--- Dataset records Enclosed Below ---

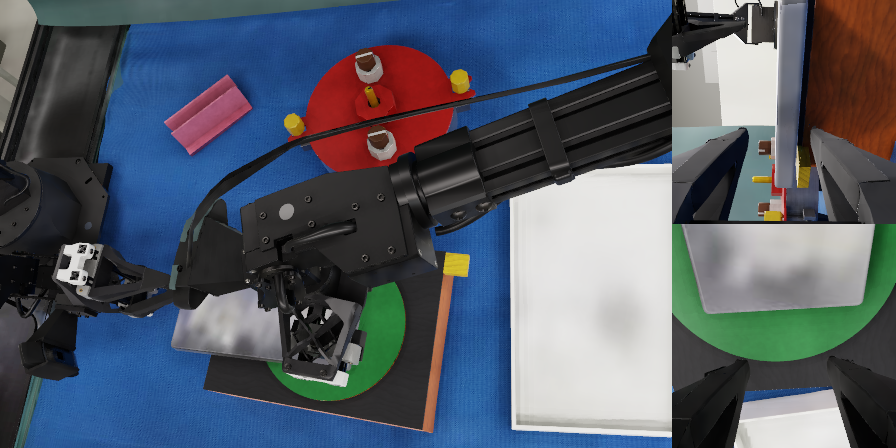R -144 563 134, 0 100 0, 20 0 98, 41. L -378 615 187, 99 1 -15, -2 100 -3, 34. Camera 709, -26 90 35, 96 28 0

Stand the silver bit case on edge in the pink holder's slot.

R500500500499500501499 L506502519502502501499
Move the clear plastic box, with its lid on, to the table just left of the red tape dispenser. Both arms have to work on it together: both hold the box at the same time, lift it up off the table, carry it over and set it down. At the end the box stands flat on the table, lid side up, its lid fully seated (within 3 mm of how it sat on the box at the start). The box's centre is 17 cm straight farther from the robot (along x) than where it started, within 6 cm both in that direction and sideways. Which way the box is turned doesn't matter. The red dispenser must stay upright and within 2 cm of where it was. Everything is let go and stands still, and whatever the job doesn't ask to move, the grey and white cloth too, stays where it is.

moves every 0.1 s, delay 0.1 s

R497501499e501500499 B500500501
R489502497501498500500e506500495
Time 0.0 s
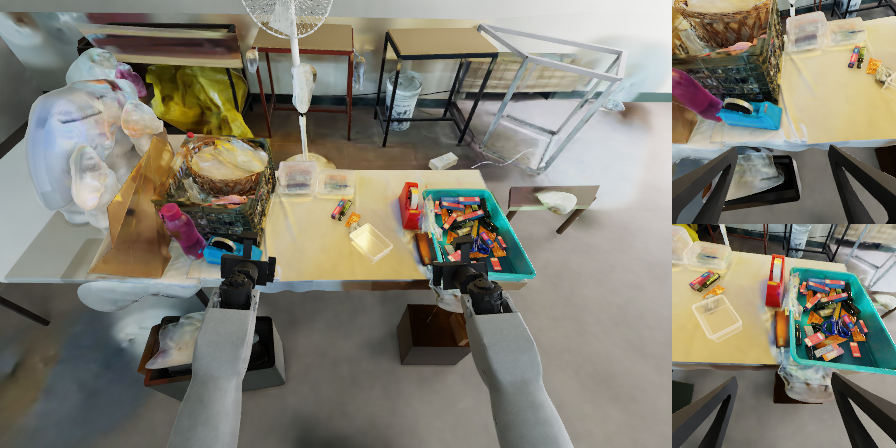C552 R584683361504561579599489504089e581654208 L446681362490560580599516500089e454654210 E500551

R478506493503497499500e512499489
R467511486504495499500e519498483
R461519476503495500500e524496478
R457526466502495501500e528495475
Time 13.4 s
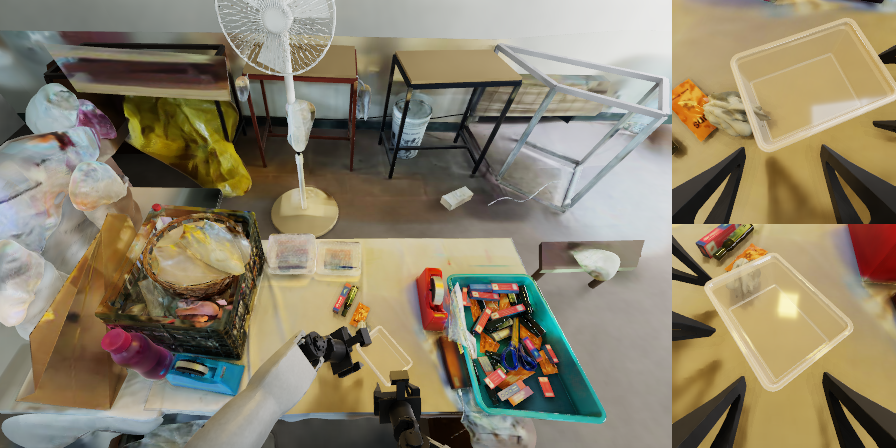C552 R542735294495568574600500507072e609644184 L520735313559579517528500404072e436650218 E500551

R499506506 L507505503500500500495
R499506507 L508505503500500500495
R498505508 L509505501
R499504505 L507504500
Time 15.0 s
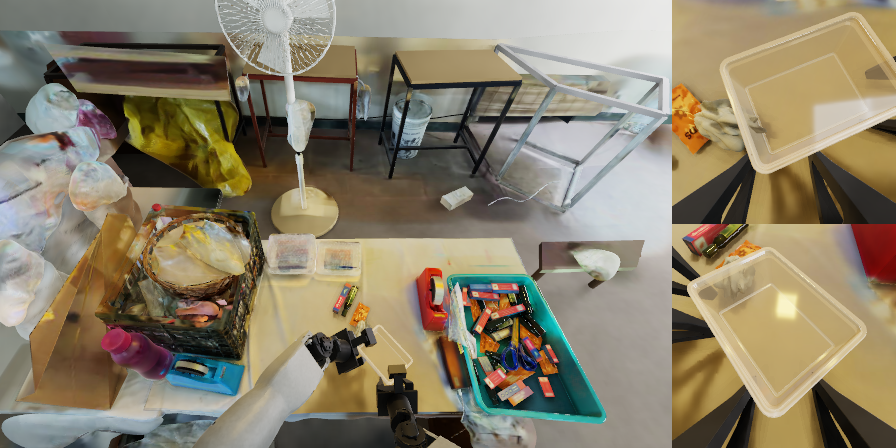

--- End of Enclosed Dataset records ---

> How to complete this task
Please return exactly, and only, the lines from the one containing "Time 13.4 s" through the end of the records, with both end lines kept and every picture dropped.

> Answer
Time 13.4 s
C552 R542735294495568574600500507072e609644184 L520735313559579517528500404072e436650218 E500551

R499506506 L507505503500500500495
R499506507 L508505503500500500495
R498505508 L509505501
R499504505 L507504500
Time 15.0 s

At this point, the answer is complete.